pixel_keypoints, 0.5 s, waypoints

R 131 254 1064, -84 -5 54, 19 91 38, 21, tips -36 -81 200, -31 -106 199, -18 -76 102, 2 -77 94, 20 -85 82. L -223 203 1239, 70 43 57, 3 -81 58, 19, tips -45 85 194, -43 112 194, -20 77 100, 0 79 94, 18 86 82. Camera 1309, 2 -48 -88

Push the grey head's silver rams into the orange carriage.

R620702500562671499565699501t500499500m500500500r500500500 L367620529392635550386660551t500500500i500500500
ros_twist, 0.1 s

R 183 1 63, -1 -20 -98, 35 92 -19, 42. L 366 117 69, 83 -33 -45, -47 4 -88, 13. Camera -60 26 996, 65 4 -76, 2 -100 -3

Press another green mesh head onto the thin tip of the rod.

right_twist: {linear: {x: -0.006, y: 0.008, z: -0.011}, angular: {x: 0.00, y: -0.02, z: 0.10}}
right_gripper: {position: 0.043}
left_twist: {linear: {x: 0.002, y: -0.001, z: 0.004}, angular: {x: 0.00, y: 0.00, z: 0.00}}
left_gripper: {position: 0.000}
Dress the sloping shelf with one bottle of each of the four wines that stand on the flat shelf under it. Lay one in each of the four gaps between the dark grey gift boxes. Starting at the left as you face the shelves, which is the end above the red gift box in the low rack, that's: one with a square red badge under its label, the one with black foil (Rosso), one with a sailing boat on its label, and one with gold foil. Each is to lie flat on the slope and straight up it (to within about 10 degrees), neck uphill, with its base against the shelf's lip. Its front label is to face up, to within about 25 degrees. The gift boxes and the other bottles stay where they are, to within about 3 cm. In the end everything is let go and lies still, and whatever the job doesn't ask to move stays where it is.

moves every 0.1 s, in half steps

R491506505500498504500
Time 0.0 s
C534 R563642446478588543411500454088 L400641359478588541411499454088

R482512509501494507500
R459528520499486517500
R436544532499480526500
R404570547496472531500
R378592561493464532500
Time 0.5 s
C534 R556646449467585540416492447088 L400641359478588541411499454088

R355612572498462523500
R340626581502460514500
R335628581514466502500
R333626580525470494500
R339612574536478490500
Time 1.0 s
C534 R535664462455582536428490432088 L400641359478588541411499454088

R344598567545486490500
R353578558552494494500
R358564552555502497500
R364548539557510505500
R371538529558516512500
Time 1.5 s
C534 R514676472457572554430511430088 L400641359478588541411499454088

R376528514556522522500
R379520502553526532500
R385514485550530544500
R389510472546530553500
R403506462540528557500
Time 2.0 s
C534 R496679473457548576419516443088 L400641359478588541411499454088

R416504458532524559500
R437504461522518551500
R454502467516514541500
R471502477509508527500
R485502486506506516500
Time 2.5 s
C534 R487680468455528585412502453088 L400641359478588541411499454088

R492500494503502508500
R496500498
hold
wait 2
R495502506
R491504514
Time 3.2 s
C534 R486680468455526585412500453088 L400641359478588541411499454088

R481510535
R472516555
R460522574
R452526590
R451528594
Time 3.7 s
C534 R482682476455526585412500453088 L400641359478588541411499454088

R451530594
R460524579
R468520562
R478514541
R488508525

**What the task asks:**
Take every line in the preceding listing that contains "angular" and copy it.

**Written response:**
right_twist: {linear: {x: -0.006, y: 0.008, z: -0.011}, angular: {x: 0.00, y: -0.02, z: 0.10}}
left_twist: {linear: {x: 0.002, y: -0.001, z: 0.004}, angular: {x: 0.00, y: 0.00, z: 0.00}}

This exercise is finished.